Le support moral est aussi évoqué par les jeunes parmi les raisons initiales de s’engager. Ces jeunes n’ont pas forcément de réseaux familiaux et d’amitiés et, pour plusieurs, l’attente de l’âge de majorité s’accompagne de la rupture des liens avec leurs réseaux institutionnels de la protection de l’enfance, ce qui les fragilise davantage. Ainsi l’association fonctionne comme un support moral pour accompagner la transition vers la vie adulte. La première coordonnatrice du RIQ, Alice, 29 ans, explique par exemple que les jeunes peuvent la « texter » seulement pour la saluer. Cela illustre, selon elle, le besoin d’un support moral de ces jeunes, « s’ils étaient proches de leurs frères, leurs sœurs, leurs parents, c’est probablement eux qu’ils auraient textés, mais là c’était nous ». Pour sa part, Nicolas, 28 ans, trésorier bénévole d’une des ADEPAPE de notre recherche, explique que le support moral est encore plus important que le support financier pour les jeunes :

« Le côté humain, c’est plus important que l’aspect financier. L’aspect financier, on va payer une facture d’eau, puis voilà. Mais les problèmes personnels, c’est important de les écouter. Ici, ils viennent, ils discutent, puis après il y a l’échange, il y a peut-être une solution, une voie qui s’ouvre, améliorer quelque chose. » Une partie plus minoritaire de jeunes avait déjà en entrant dans ce type d’organisations d’entraide un souhait de s’impliquer pour aider les autres et porter la voix des jeunes placés dans l’espace public, ceux-ci avaient déjà été socialisés à l’engagement dans leur parcours antérieur, mais la plupart des jeunes rencontrés ont au départ des raisons strictement individuelles, c’est la socialisation au sein de l’organisation d’entraide et le fait d’entrer en interaction avec d’autres individus ayant connu la même expérience de placement qui vont changer les liens à l’organisation d’entraide. Dans une dynamique de don/contre-don, ils vont se distancier de la position purement caritative dans laquelle s’inscrit habituellement le care, seule position que les jeunes ont connue jusque-là.

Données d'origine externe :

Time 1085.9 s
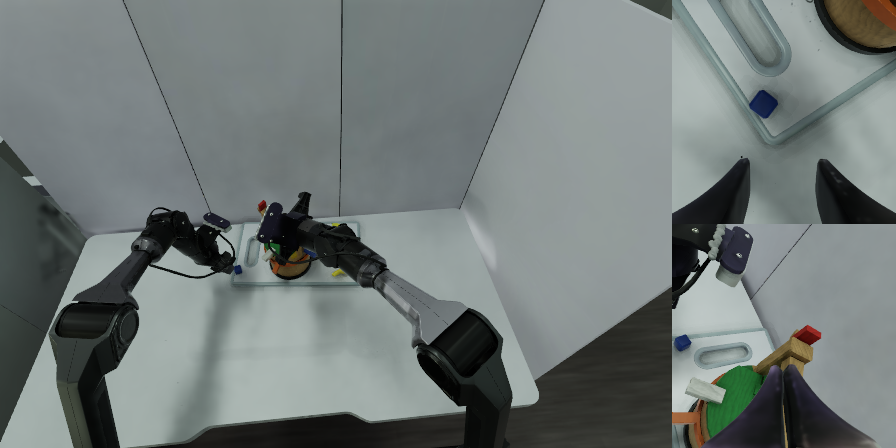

2. Ce qui maintient leur engagement

Les raisons de maintenir l’engagement se superposent dans plusieurs cas aux apports de l’engagement. Par exemple, la reconnaissance et la protection sont en même temps un apport et une raison de maintenir son engagement. Au-delà des rétributions matérielles et morales à l’engagement que nous avons pu voir dans les raisons initiales de s’engager, d’autres motivations sont au cœur du maintien de ces jeunes anciens placés et produisent des effets sur leur passage à la vie adulte, comme l’entraide, la constitution d’un réseau soutenant, le renversement du « stigmate » (Goffman, 1975) d’enfant placé, la socialisation citoyenne et la mobilisation autour des droits des anciens placés.